Prof. Neca

Começo a minha carreira de jogador no Gil Vicente, em 1966, como juvenil. Até hoje, não parei um ano. É o ano do primeiro Campeonato do Mundo de Portugal e no qual Eusébio brilha bem lá no alto. Isso para mim tornou-se uma referência importante. Passados 30 anos tive a felicidade de estar na equipa técnica do Benfica com o Eusébio. Foi de um facto um mito, um jogador fantástico e uma criatura de outro Mundo. Com o Eusébio vivi muitas histórias mas há uma que me marcou.
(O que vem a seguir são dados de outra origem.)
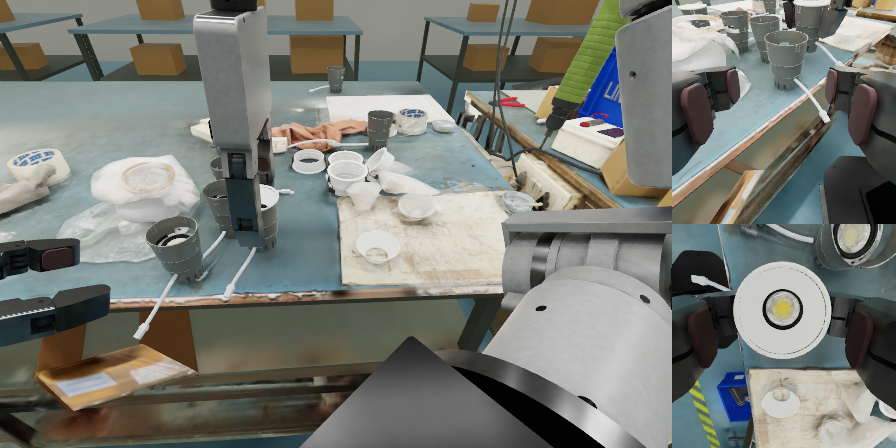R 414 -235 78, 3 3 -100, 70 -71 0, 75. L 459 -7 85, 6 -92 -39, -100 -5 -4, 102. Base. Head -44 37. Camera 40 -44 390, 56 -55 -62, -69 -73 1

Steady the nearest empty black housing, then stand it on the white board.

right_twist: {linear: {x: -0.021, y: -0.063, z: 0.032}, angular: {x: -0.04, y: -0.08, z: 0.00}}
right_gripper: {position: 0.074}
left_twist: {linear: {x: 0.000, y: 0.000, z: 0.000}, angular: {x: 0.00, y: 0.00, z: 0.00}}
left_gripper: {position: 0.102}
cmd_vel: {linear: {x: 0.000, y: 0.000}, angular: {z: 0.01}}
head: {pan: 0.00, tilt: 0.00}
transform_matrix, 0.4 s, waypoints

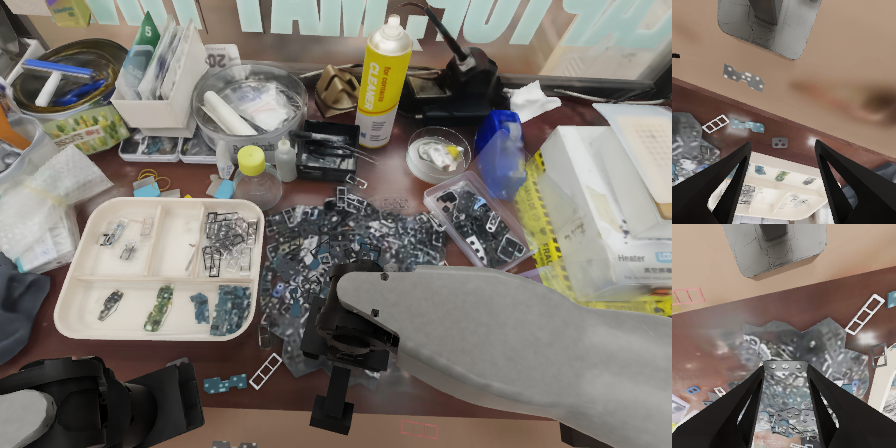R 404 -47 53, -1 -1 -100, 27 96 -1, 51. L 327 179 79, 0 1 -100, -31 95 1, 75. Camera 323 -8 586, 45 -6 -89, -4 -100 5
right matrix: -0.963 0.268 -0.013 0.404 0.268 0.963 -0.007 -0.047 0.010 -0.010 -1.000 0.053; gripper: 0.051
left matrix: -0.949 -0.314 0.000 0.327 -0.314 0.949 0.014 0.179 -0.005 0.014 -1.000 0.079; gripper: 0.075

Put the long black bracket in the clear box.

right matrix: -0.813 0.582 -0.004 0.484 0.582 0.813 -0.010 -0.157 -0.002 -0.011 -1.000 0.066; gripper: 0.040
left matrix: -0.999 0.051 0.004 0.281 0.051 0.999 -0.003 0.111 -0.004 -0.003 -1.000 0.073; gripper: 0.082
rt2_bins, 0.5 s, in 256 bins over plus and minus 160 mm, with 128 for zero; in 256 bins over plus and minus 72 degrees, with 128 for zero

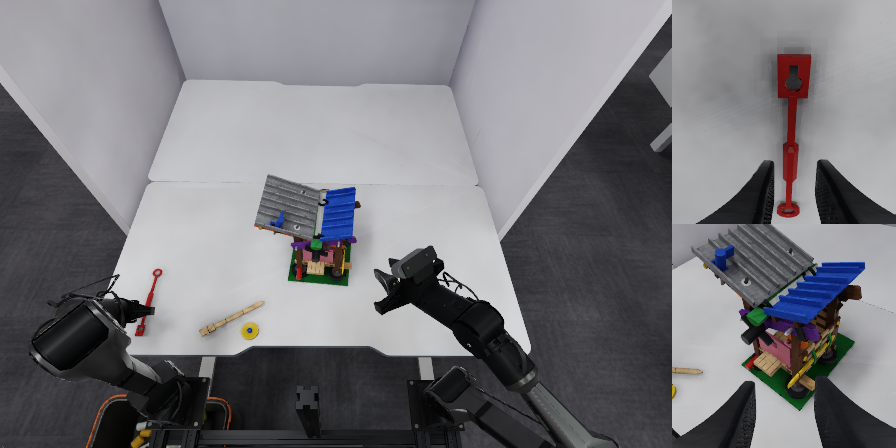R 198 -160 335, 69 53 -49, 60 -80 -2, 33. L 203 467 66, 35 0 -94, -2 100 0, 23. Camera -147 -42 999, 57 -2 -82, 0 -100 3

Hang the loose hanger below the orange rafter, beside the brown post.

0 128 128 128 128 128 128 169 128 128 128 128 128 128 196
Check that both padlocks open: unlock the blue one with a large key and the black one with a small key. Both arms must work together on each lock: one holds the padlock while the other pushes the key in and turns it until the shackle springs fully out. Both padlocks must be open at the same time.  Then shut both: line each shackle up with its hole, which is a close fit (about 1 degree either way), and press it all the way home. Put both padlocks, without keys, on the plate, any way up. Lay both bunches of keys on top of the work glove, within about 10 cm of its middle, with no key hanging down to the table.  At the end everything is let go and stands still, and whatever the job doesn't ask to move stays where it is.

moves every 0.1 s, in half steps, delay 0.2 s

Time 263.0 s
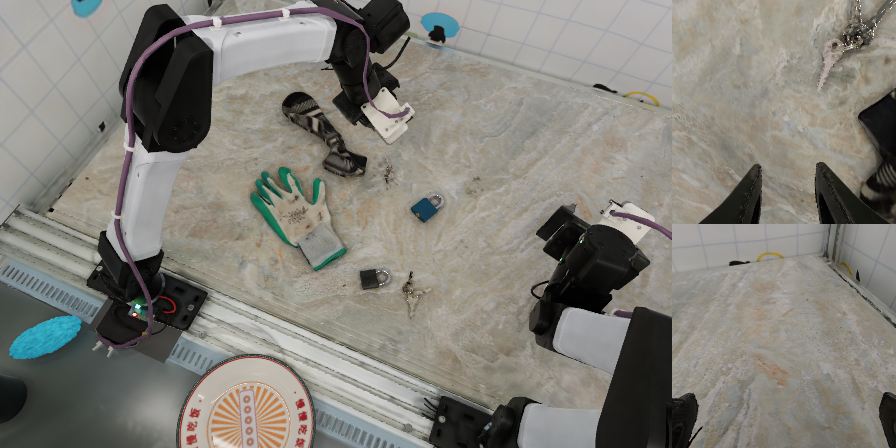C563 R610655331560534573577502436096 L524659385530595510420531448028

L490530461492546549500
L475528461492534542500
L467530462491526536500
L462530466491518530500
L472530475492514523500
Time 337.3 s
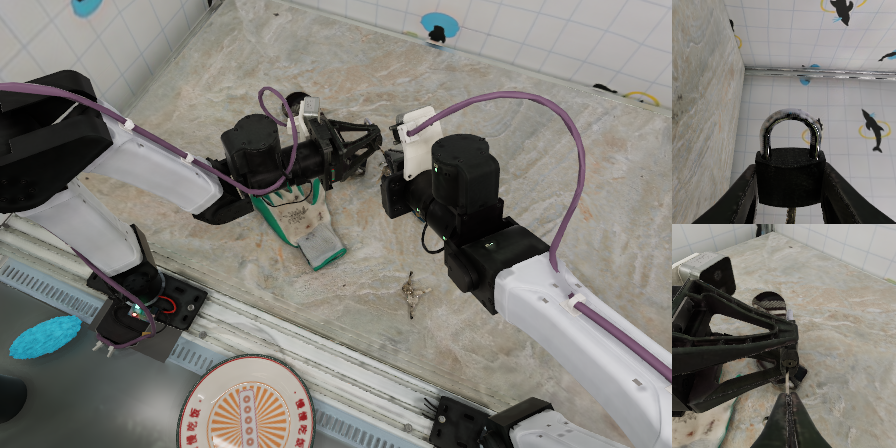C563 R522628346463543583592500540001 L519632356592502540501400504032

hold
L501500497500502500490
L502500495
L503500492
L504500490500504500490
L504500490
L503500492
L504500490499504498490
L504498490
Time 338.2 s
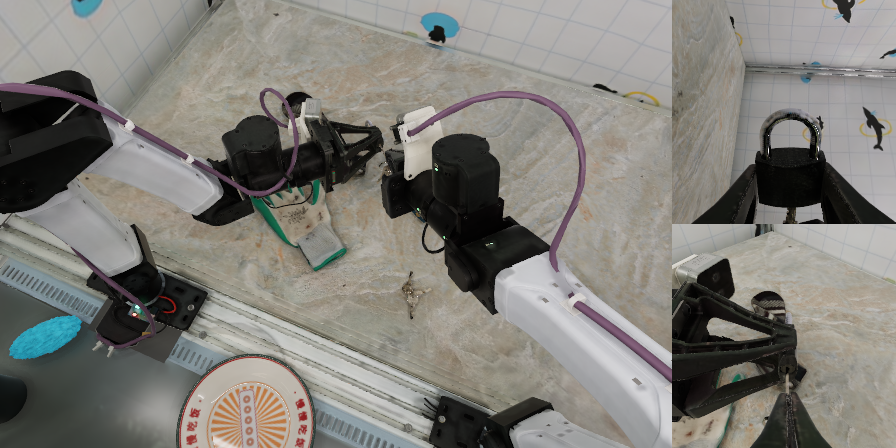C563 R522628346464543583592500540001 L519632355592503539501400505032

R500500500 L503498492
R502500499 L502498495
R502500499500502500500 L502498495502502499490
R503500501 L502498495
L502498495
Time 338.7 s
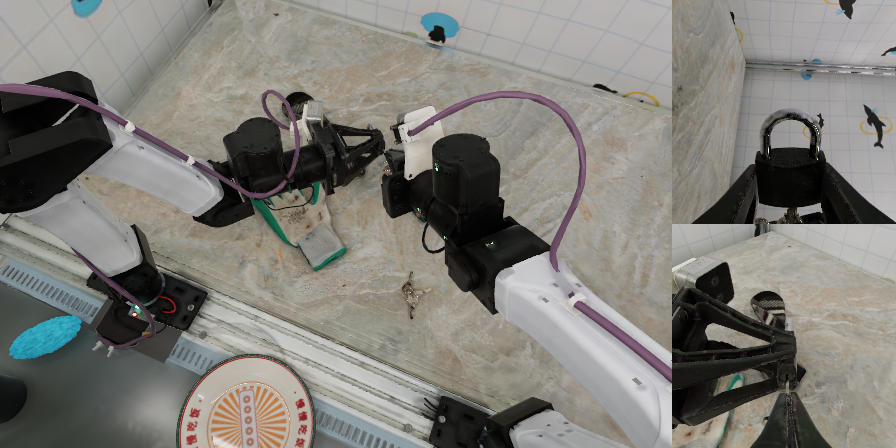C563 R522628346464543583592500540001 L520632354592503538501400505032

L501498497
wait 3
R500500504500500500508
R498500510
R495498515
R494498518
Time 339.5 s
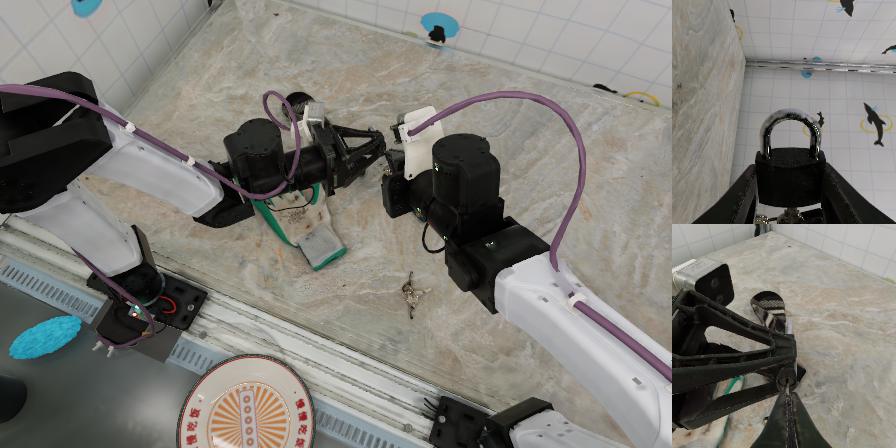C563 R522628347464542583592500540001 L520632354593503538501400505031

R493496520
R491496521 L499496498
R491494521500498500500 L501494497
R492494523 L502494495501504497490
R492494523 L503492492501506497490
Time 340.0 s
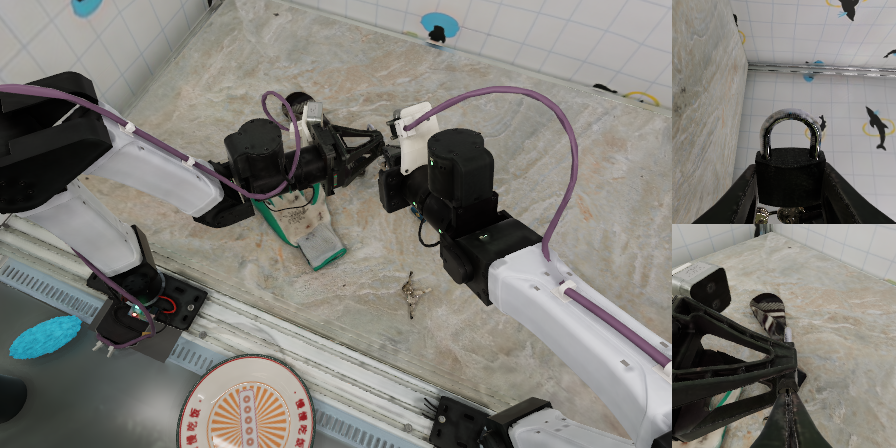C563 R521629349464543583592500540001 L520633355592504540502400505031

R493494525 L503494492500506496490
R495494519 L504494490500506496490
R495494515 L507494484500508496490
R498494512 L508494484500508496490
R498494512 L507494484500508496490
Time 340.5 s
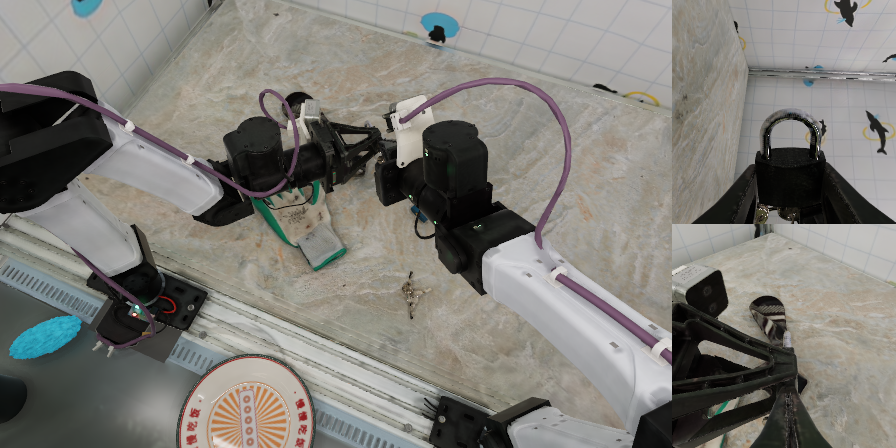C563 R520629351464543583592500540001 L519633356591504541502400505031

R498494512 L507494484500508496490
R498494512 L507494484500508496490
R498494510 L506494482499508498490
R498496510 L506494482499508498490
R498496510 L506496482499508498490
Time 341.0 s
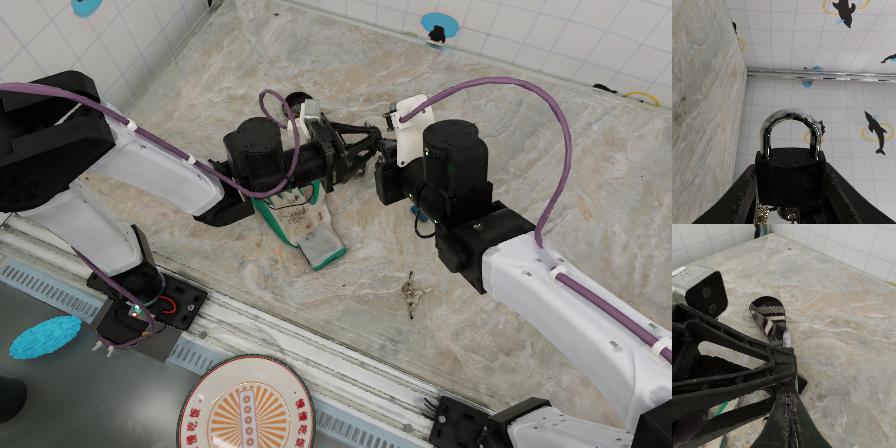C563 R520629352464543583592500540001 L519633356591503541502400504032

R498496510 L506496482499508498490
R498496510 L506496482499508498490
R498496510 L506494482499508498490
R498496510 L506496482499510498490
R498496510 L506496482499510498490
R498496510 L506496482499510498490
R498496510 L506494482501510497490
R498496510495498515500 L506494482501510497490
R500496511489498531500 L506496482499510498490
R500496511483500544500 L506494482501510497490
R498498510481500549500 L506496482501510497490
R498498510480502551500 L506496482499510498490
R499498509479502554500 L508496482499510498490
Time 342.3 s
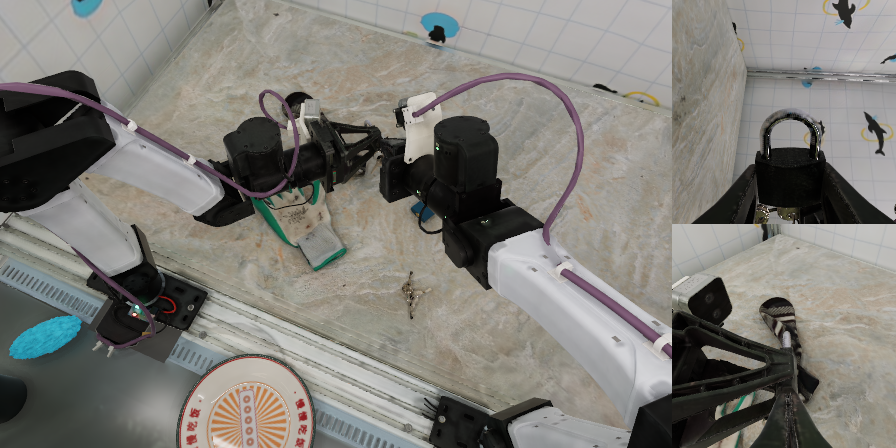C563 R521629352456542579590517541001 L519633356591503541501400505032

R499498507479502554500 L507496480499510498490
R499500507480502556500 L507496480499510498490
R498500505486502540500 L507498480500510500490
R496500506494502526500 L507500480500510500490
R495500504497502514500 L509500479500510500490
Em 1995 fomos com o Benfica fazer um estágio à África do Sul, que se tinha libertado do Apartheid no ano anterior e ainda estava tudo muito cru. E num dos acordos lá feitos foi-nos pedido, a jogadores e treinadores, que fossemos ao Soweto fazer uma demonstração técnica a uma organização de miúdos. Naquela altura ninguém lá entrava. O Soweto foi criado pelo Apartheid e eram um bocado os marginais de Joanesburgo. Então fomos lá ter com aqueles miúdos desfavorecidos e o Eusébio também ia na comitiva. E claro que íamos com seguranças para que não houvessem problemas. Às tantas, fui abordado por um indivíduo com trinta e poucos anos. Disse-me que era moçambicano e vivia no Soweto há dez anos.
– Aqui todos os dias há montes de violações, pessoas assassinadas, isto é uma tragédia tremenda. E tenho um sonho na minha vida, que era um dia poder cumprimentar o senhor Eusébio. Acha que tenho essa possibilidade?
Respondi-lhe que sim, que o Eusébio até faria questão de o cumprimentar por ser uma pessoa fantástica.
– Epá, não me diga isso!
Chamei o Eusébio.
– Ó King, está aqui um conterrâneo seu que o quer cumprimentar.
O homem ficou nas nuvens. Lá cumprimentou o Eusébio e agradeceu-me muito.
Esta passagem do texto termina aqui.